Изменить стиль страницы

Крежень не успел расколоться, голова его, седая и ухоженная, свесилась набок, он потерял сознание от удушья, руки обвисли, с пересеченной шрамом губы потекла по подбородку слюна.

– Мразь! – выругался Гуг. И повернулся к Ивану: – Теперь я верю, Ваня, ты был прав, они все ссучились. Да, ссучились и обкладывают меня будто больного, старого медведя в его берлоге. А Ливочку они убили! – Гуг зарыдал. Краски возвращались на его лицо, он вновь превращался в обрюзгшего и багроволицего викинга. Викинга с грустными глазами, но чугунной челюстью.

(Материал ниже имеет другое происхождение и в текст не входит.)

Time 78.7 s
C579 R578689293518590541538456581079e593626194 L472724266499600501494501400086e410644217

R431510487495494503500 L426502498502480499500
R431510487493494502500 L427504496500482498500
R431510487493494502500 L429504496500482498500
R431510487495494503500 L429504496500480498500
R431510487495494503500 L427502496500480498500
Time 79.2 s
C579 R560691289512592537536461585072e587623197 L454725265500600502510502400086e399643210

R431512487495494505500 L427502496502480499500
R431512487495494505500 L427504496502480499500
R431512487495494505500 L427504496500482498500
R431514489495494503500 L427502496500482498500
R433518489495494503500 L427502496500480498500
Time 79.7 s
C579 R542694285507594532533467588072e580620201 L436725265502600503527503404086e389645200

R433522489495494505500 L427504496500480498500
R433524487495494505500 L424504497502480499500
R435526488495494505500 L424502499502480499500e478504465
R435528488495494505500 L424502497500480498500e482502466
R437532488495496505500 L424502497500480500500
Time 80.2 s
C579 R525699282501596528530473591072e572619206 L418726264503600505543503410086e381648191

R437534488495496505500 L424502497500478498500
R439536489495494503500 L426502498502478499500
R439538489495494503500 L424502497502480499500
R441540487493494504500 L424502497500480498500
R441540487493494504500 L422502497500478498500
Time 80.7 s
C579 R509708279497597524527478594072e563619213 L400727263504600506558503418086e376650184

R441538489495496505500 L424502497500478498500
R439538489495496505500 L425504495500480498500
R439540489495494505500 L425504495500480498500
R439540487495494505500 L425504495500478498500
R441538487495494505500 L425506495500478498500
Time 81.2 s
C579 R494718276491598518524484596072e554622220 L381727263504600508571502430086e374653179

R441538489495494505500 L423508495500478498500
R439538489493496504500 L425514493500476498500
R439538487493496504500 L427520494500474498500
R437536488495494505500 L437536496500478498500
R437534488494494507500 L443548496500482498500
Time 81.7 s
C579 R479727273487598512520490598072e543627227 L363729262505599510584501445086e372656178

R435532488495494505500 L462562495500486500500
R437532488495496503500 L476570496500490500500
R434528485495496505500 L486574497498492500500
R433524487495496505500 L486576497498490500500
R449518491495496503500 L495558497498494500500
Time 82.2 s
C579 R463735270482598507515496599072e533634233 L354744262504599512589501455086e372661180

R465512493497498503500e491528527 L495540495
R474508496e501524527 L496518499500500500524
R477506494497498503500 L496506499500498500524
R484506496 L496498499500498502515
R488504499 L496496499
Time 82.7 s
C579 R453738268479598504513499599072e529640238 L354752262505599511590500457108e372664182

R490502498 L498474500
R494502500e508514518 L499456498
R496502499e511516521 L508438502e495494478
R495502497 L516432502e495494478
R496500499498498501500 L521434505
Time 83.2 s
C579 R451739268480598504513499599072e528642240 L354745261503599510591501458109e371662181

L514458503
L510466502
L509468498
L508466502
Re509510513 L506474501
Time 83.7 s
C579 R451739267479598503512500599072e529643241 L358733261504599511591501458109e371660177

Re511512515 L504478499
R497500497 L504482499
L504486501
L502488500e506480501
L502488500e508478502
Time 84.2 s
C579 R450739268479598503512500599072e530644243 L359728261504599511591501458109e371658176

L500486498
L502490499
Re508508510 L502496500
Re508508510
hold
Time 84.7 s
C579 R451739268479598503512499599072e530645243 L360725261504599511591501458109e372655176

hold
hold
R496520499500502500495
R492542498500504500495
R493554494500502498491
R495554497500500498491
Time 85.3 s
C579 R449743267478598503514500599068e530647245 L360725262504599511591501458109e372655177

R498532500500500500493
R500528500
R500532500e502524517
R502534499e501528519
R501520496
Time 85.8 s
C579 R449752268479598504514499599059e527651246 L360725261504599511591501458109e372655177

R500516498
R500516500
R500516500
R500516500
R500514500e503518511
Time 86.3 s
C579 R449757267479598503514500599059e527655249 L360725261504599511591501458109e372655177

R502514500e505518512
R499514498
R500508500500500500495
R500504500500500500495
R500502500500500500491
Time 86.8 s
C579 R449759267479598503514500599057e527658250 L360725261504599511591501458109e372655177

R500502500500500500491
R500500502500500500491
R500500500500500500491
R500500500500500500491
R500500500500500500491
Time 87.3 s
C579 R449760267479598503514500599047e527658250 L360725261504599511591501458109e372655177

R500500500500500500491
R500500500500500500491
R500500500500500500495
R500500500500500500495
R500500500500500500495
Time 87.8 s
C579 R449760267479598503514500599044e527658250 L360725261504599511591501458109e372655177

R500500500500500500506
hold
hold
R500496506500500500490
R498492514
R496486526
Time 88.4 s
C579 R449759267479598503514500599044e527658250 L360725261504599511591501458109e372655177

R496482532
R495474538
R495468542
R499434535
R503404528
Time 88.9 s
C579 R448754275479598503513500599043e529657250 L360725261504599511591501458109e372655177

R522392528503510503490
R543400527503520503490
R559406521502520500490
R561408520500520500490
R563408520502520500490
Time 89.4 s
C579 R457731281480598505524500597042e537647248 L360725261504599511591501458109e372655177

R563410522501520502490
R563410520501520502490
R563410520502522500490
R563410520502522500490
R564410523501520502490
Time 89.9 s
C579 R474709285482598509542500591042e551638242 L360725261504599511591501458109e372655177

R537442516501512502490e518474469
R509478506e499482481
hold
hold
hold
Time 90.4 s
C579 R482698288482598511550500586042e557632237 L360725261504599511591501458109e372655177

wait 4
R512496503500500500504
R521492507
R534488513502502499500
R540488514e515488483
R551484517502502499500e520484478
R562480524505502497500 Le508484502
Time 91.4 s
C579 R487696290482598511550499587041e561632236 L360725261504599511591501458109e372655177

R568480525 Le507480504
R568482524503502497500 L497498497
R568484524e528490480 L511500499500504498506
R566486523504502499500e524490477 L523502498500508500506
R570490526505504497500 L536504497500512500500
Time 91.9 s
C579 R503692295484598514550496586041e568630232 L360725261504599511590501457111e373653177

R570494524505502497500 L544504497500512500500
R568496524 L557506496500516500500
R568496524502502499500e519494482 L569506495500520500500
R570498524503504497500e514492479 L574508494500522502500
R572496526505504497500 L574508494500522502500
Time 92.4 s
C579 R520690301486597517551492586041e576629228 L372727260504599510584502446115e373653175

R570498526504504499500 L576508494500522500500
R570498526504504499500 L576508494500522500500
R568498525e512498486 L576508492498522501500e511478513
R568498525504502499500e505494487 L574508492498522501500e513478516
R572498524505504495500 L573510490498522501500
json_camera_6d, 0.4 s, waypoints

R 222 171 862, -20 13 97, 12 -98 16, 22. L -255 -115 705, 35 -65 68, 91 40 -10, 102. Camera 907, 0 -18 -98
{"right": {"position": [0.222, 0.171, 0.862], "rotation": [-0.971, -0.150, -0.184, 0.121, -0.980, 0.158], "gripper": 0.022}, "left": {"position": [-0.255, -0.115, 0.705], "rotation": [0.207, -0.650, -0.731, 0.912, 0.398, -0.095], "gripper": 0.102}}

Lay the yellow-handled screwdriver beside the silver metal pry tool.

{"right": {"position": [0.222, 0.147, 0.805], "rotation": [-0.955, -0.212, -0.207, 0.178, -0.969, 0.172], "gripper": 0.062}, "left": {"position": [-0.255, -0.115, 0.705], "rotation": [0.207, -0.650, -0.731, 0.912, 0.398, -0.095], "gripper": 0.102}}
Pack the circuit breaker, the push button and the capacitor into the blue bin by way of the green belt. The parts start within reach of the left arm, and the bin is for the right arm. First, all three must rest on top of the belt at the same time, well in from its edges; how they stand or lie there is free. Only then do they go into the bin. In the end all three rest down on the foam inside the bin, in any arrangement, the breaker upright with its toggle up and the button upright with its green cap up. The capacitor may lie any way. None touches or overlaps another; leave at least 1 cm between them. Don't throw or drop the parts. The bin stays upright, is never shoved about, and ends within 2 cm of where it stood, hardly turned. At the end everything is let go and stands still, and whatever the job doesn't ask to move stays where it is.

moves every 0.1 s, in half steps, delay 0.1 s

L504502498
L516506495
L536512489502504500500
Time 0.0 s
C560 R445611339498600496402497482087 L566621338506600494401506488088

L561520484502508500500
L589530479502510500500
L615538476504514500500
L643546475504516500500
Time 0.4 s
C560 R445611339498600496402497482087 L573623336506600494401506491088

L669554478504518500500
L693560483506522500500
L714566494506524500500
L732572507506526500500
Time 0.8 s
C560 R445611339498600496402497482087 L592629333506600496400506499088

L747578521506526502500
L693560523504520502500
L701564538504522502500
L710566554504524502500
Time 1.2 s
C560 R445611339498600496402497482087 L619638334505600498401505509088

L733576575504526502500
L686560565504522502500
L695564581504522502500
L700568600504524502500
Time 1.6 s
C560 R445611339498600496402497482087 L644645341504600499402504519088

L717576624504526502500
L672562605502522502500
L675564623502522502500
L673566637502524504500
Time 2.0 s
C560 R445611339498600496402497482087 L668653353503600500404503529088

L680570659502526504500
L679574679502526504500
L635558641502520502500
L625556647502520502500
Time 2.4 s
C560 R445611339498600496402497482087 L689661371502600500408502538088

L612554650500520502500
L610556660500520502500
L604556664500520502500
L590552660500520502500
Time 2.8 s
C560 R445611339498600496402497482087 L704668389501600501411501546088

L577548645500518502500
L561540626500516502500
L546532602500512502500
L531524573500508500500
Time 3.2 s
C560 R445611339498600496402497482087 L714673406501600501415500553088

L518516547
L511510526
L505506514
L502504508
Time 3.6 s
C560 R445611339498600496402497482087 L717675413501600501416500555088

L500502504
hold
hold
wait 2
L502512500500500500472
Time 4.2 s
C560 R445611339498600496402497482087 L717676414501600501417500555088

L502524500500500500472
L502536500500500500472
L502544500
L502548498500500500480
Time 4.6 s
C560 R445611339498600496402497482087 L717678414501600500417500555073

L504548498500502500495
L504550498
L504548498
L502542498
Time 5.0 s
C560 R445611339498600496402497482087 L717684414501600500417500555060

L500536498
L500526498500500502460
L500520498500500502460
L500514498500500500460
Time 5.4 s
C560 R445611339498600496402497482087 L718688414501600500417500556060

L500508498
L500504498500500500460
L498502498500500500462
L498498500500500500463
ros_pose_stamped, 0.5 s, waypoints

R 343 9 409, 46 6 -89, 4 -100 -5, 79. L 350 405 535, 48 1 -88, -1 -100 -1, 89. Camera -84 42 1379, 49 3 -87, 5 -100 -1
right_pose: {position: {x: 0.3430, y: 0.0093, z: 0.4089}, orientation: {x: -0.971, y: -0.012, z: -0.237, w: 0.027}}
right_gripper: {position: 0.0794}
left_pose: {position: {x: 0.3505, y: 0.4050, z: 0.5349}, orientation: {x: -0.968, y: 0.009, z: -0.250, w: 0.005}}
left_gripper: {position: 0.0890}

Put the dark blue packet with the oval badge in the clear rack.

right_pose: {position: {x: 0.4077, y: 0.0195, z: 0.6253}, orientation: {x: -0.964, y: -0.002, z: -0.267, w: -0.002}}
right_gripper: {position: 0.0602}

– Ты мог ошибиться, Гуг, – сказал Иван, – причем тут этот порез?

– Нет! – Хлодрик сразу осек его. – Никогда, Ваня. Эти вставные ноготки делают из какой-то хреновины, я не знаю, но они всегда режут так, после них всегда шрам светится изнутри, это неземная керамика. Каждый такой ноготок – это метка, Ваня! Их не ставят кому ни попадя. Ай, Лива, Лива моя лапушка, сгубили они тебя, сволочи!

– Она что, одна имеет такой ноготь? – резонно вставил Иван. Он не мог допустить, чтобы Гуг в порыве слепой ярости, дикой и не совсем обоснованной, на его взгляд, ревности, пришиб Седого. Ведь Седой одна из немногих ниточек, обруби ее и бодяга будет длиться вечно.

Пока не придут... Иван уже сам не верил во Вторжение.

Все, что с ним было, казалось бредовым сном. Но был этот бред явственней яви.

Крежень осторожно приоткрыл один глаз, потом второй.

– Прочухался? – спросил Гуг.

Крежень не ответил.

– Ну, Седой, выбирай – здесь тебя прикончить иди в другом тихом местечке? – Гуг не шутил, его неудержимо трясло. Много всего накопилось в этом большом и непростом человеке. Иван глядел на него и думал, вроде бы, и знакомый, свой, понятный до мелочей, и в то же время незнакомый, чужой, непонятный.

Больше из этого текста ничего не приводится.